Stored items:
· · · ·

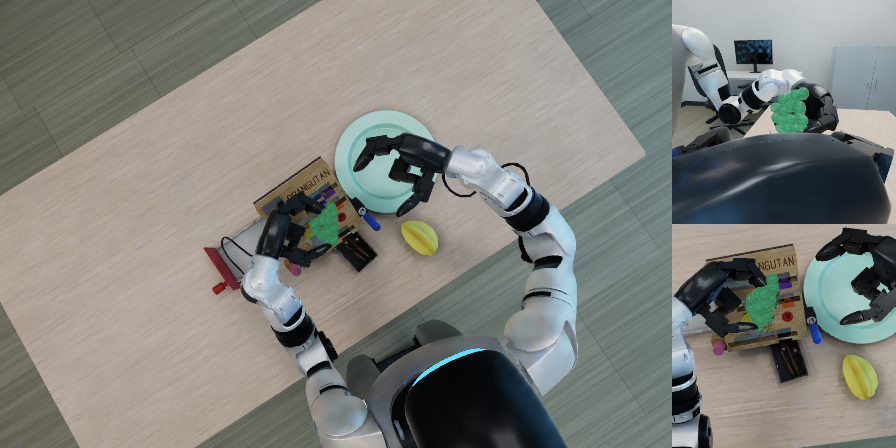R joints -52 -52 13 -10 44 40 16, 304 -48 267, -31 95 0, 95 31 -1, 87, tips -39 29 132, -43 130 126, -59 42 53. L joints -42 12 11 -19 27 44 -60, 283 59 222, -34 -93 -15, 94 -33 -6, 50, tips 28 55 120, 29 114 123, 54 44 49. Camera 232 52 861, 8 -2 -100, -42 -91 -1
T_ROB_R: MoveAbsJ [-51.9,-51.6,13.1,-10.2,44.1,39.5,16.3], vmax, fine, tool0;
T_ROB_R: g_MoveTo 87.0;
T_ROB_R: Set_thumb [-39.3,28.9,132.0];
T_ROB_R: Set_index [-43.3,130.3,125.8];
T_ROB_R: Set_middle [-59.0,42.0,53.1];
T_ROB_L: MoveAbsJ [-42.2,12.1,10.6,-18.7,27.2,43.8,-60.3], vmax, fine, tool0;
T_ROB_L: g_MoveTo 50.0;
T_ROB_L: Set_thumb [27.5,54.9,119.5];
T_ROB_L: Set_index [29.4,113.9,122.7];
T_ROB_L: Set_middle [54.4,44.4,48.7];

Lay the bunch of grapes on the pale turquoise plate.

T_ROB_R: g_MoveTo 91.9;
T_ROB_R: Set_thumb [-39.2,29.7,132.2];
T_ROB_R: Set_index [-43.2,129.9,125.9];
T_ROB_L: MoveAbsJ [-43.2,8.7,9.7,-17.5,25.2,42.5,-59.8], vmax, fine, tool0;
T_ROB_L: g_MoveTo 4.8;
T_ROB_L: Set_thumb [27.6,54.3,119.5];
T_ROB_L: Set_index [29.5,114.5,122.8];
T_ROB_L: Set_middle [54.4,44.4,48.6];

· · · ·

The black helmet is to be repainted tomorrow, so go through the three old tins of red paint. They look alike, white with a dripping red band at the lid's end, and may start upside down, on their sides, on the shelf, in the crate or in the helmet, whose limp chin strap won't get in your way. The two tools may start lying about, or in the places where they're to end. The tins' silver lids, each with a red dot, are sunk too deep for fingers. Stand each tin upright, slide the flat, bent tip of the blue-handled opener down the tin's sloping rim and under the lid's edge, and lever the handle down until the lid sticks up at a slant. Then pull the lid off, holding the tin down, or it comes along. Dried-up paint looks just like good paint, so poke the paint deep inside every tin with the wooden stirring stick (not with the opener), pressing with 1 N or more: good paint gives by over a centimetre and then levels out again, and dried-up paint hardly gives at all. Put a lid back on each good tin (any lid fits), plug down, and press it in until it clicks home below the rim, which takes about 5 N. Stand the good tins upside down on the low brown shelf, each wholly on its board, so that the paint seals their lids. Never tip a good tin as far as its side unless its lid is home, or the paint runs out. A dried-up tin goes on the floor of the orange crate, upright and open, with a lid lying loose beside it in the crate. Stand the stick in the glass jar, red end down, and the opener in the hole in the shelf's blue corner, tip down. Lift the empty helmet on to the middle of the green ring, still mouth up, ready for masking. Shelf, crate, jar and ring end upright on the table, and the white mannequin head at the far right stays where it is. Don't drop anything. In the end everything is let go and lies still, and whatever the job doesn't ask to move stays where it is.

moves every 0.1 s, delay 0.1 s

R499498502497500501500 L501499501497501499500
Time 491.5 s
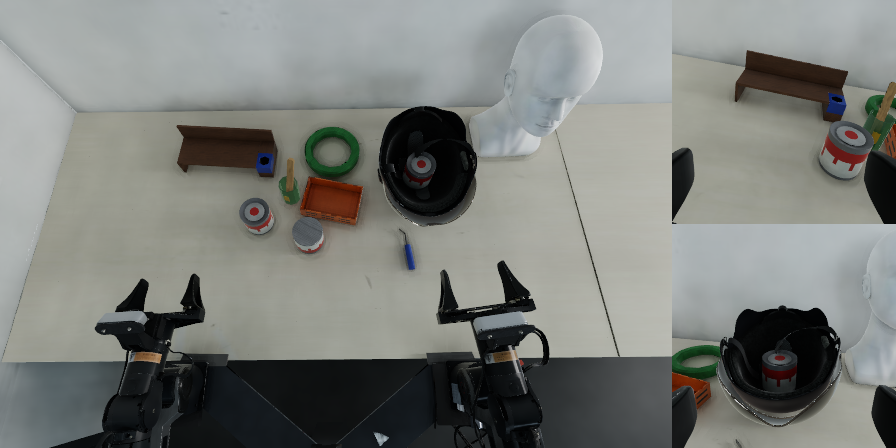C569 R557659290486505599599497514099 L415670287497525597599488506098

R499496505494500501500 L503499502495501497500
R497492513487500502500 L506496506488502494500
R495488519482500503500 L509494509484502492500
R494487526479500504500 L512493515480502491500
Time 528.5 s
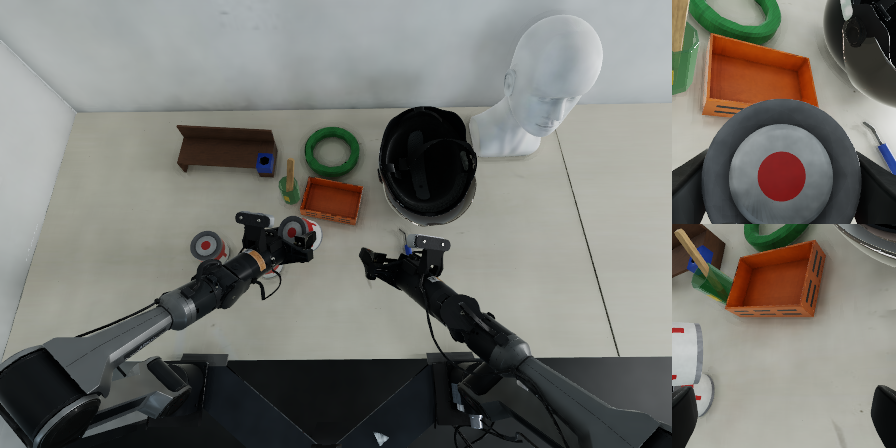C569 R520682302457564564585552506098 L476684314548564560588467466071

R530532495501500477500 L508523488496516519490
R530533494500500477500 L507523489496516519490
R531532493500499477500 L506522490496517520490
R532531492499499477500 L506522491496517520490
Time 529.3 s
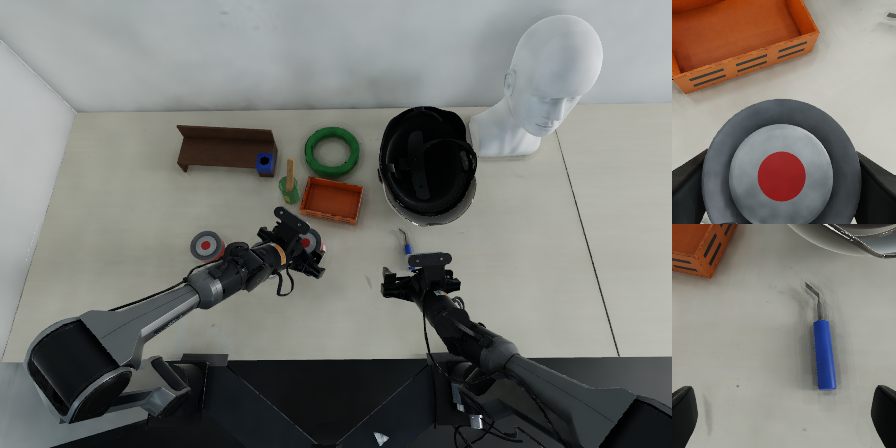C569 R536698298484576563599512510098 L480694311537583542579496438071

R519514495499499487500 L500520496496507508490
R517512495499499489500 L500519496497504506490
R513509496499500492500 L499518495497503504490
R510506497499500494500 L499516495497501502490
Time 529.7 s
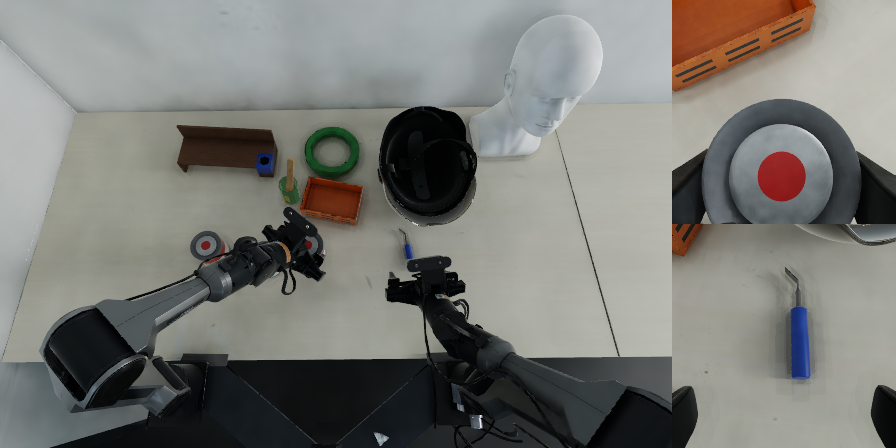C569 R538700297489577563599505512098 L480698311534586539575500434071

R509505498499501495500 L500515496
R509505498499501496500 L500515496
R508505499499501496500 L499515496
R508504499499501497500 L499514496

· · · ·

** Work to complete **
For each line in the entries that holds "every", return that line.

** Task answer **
The black helmet is to be repainted tomorrow, so go through the three old tins of red paint. They look alike, white with a dripping red band at the lid's end, and may start upside down, on their sides, on the shelf, in the crate or in the helmet, whose limp chin strap won't get in your way. The two tools may start lying about, or in the places where they're to end. The tins' silver lids, each with a red dot, are sunk too deep for fingers. Stand each tin upright, slide the flat, bent tip of the blue-handled opener down the tin's sloping rim and under the lid's edge, and lever the handle down until the lid sticks up at a slant. Then pull the lid off, holding the tin down, or it comes along. Dried-up paint looks just like good paint, so poke the paint deep inside every tin with the wooden stirring stick (not with the opener), pressing with 1 N or more: good paint gives by over a centimetre and then levels out again, and dried-up paint hardly gives at all. Put a lid back on each good tin (any lid fits), plug down, and press it in until it clicks home below the rim, which takes about 5 N. Stand the good tins upside down on the low brown shelf, each wholly on its board, so that the paint seals their lids. Never tip a good tin as far as its side unless its lid is home, or the paint runs out. A dried-up tin goes on the floor of the orange crate, upright and open, with a lid lying loose beside it in the crate. Stand the stick in the glass jar, red end down, and the opener in the hole in the shelf's blue corner, tip down. Lift the empty helmet on to the middle of the green ring, still mouth up, ready for masking. Shelf, crate, jar and ring end upright on the table, and the white mannequin head at the far right stays where it is. Don't drop anything. In the end everything is let go and lies still, and whatever the job doesn't ask to move stays where it is.
moves every 0.1 s, delay 0.1 s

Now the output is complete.